According to the second aspect of the present invention, since the difference of the video signal due to the phase difference of the sampling clock is clear, the phase of the sampling clock can be easily adjusted in a shorter time.

[Brief description of the drawings]

FIG. 1 is a video signal processing circuit according to an embodiment of the present invention.

FIG. 2 is a diagram illustrating a quality state of a video signal by A / D conversion.

[Explanation of symbols]

 DESCRIPTION OF SYMBOLS 1 Multi-stage synchronous signal delay circuit 2 Selection circuit 3 PLL circuit 4 A / D conversion circuit 5 Storage circuit 6 CPU

Claims (2)

[Claims] 1. A phase-locked loop circuit for generating a sampling clock having a frequency N times (N is an integer) the synchronizing signal based on the synchronizing signal, and processing a video signal based on the sampling clock.

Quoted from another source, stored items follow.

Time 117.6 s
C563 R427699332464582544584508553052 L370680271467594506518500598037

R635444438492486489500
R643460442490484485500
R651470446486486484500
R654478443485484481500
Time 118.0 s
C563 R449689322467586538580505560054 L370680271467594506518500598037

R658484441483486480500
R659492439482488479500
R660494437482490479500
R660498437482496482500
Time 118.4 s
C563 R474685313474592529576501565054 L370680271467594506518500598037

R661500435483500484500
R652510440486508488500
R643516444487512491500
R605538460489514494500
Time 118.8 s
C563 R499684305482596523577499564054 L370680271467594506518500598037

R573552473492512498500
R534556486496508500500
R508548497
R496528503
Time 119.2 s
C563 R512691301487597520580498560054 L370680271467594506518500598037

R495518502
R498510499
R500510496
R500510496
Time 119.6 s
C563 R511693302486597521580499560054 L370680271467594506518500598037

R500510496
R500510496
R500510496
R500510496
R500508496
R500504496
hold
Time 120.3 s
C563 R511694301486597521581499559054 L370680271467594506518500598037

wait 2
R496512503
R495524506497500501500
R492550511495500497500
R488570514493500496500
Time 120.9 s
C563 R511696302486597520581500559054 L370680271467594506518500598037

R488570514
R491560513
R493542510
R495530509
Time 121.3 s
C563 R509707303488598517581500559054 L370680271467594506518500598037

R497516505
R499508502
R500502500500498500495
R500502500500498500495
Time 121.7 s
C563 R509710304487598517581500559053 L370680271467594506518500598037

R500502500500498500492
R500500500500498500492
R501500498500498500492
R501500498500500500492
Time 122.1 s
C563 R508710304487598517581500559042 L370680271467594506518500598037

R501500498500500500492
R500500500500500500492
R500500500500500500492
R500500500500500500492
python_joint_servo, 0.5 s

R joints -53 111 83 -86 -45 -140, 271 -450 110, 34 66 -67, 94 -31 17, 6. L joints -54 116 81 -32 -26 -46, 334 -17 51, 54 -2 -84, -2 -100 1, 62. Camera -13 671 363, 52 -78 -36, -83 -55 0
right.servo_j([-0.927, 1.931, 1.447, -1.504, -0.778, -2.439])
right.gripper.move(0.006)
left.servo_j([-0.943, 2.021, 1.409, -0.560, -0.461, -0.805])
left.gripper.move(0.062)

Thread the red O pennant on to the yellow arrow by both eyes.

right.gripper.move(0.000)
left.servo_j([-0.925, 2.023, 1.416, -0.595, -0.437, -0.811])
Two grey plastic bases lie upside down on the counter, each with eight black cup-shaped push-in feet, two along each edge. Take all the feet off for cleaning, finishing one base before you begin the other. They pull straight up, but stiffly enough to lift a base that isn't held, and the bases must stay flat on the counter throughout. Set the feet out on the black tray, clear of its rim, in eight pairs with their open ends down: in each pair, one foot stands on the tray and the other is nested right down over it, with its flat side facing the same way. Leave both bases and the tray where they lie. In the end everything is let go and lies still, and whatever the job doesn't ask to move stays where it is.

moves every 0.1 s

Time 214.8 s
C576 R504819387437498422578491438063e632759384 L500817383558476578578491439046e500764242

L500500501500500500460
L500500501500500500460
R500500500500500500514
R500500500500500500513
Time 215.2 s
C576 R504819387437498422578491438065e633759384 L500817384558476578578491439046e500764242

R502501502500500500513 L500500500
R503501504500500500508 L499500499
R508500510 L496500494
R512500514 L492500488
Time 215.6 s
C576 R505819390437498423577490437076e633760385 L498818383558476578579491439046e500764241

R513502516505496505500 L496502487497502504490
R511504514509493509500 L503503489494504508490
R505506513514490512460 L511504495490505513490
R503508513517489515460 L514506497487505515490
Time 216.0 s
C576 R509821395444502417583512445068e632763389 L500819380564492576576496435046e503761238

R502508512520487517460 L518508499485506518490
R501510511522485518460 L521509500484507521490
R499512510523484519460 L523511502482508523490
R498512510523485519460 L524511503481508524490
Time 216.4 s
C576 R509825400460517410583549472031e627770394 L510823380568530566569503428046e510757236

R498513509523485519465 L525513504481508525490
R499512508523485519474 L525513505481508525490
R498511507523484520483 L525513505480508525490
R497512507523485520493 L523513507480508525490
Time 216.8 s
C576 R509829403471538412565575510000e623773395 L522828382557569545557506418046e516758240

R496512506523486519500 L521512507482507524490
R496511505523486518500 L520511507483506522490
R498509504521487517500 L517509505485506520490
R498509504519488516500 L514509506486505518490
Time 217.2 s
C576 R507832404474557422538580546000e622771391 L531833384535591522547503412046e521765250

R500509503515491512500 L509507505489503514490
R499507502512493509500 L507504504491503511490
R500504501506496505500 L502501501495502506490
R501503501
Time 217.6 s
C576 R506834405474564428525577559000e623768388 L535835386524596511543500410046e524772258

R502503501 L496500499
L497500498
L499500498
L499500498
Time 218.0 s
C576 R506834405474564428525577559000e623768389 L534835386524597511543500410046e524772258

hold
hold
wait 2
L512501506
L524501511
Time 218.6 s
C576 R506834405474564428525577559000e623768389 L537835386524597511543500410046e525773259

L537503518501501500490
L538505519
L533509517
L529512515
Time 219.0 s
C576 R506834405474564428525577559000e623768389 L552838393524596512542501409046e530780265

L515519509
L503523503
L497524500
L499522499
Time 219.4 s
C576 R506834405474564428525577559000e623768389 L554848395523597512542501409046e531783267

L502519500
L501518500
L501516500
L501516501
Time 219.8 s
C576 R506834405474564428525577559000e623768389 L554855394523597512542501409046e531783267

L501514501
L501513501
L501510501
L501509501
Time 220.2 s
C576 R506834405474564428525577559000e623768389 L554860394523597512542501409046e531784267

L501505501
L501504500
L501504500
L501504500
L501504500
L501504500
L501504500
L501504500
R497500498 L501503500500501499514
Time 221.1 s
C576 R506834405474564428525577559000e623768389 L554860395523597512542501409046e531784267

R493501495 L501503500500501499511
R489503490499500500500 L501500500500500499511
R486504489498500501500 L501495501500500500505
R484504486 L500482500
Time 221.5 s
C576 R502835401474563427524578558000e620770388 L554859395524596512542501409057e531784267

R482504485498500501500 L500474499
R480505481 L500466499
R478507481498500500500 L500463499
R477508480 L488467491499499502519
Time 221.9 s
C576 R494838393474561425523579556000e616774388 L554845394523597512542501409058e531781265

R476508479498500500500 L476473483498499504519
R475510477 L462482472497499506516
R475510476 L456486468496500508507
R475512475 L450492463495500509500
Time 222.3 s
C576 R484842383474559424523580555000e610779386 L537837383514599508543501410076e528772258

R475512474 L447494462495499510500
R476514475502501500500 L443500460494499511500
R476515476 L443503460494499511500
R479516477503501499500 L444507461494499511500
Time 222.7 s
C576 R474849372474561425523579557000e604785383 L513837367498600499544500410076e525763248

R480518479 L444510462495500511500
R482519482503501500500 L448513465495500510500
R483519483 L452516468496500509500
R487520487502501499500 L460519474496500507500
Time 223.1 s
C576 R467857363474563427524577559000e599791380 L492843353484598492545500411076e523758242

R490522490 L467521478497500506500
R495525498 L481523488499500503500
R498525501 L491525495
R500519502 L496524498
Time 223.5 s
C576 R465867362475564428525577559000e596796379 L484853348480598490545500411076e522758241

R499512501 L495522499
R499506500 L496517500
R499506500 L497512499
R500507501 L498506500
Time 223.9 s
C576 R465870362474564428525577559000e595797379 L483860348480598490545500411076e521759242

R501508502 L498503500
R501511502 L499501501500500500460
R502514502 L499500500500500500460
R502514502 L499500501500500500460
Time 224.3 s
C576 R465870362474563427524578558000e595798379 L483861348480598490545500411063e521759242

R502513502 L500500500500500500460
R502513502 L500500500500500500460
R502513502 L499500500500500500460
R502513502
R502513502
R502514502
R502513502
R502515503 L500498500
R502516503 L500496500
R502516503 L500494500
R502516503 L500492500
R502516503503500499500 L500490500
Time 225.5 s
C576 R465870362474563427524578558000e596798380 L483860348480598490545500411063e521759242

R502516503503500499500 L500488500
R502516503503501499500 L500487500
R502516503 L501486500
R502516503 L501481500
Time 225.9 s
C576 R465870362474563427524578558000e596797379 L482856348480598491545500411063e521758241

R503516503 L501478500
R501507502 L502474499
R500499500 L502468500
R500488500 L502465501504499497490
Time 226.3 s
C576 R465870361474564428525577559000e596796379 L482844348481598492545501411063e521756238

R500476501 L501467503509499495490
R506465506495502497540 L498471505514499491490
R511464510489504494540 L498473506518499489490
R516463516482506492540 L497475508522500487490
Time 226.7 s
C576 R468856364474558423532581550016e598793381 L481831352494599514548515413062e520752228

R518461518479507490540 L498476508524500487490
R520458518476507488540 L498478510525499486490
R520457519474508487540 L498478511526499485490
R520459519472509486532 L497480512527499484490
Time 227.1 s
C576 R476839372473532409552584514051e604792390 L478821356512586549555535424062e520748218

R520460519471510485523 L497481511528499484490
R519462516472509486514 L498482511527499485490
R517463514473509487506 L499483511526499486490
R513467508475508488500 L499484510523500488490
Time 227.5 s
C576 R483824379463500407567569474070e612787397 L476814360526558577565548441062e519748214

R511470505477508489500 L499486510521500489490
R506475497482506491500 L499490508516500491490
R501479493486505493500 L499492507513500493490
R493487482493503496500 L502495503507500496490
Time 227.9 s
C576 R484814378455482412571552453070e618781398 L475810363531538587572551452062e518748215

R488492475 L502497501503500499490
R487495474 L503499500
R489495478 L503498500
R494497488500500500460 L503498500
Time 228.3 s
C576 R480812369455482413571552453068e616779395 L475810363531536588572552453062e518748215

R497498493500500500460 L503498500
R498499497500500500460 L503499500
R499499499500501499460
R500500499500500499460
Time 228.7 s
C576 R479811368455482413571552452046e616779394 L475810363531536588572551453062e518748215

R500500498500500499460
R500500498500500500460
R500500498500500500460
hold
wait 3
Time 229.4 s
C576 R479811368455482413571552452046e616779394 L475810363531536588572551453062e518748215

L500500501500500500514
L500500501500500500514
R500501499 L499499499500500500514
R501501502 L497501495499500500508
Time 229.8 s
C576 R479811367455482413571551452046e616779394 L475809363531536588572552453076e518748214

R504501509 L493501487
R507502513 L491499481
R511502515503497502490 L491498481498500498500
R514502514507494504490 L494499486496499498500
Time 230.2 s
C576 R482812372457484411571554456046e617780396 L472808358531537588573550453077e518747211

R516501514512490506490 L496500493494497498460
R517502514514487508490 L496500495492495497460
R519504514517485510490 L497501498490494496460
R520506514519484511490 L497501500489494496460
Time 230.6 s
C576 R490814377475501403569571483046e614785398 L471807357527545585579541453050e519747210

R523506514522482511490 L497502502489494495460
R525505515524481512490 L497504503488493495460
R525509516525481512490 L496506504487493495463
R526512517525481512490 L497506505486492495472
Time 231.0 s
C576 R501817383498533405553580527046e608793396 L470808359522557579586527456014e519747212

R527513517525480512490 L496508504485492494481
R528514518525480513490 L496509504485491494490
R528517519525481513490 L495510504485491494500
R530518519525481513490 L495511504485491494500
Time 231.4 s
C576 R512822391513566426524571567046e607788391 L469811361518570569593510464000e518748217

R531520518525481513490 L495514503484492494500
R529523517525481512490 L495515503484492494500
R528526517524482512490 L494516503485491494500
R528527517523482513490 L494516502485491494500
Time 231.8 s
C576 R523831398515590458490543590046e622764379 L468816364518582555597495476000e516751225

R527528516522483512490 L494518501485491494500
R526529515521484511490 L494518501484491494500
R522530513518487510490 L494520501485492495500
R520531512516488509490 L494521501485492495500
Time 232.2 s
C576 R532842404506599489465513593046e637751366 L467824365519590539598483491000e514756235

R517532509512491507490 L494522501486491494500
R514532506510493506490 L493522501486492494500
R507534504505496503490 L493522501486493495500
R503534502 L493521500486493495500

In a video signal processing circuit, a multi-stage delay circuit for delaying a synchronization signal by a preset time is connected in multiple stages, and a multi-stage synchronization signal delay circuit for outputting a delay synchronization signal for each delay circuit; A selection circuit that receives a plurality of delay synchronization signals and selects and outputs one delay synchronization signal according to the selection signal; and the phase locked loop that generates a sampling clock based on the delay synchronization signal selected from the selection circuit. Circuit and the sampling clock from this phase locked loop circuit An A / D conversion circuit for converting into an image signal, a storage circuit for storing a digital video signal from the A / D conversion circuit, and each time a phase adjustment instruction signal is received from a separately provided phase adjustment indicator, Select any one of the delay synchronization signals, generate a selection signal for sequentially selecting the next delay synchronization signal, and supply the selection signal to the selection circuit. Reading the digital video signal at the time of the delay synchronization signal from the storage circuit,
Selection control that calculates the difference from the digital video signal at the time of the current delay synchronization signal, sets the delay synchronization signal when this difference is minimized as the optimal delay synchronization signal, and holds the output of the selection signal at that time And a circuit for automatically adjusting the phase of a sampling clock for video signal processing. 2. The video signal processing circuit according to claim 1, wherein a video signal set to repeat a maximum value and a minimum value of luminance for each pixel of the video signal is used as the video signal, and the phase adjustment instruction is issued. Each time the signal is received, any one of the delay synchronization signals is selected, a selection signal for sequentially selecting the next delay synchronization signal is generated and supplied to the selection circuit, and each delay synchronization signal is selected. Each time, the difference between the adjacent video data of the digital video signal from the A / D conversion circuit is obtained, and the delay synchronization signal when the difference becomes the maximum is determined as the optimal delay synchronization signal, and the selection signal at that time is determined. 2. The video signal processing circuit according to claim 1, further comprising: a selection control circuit for holding.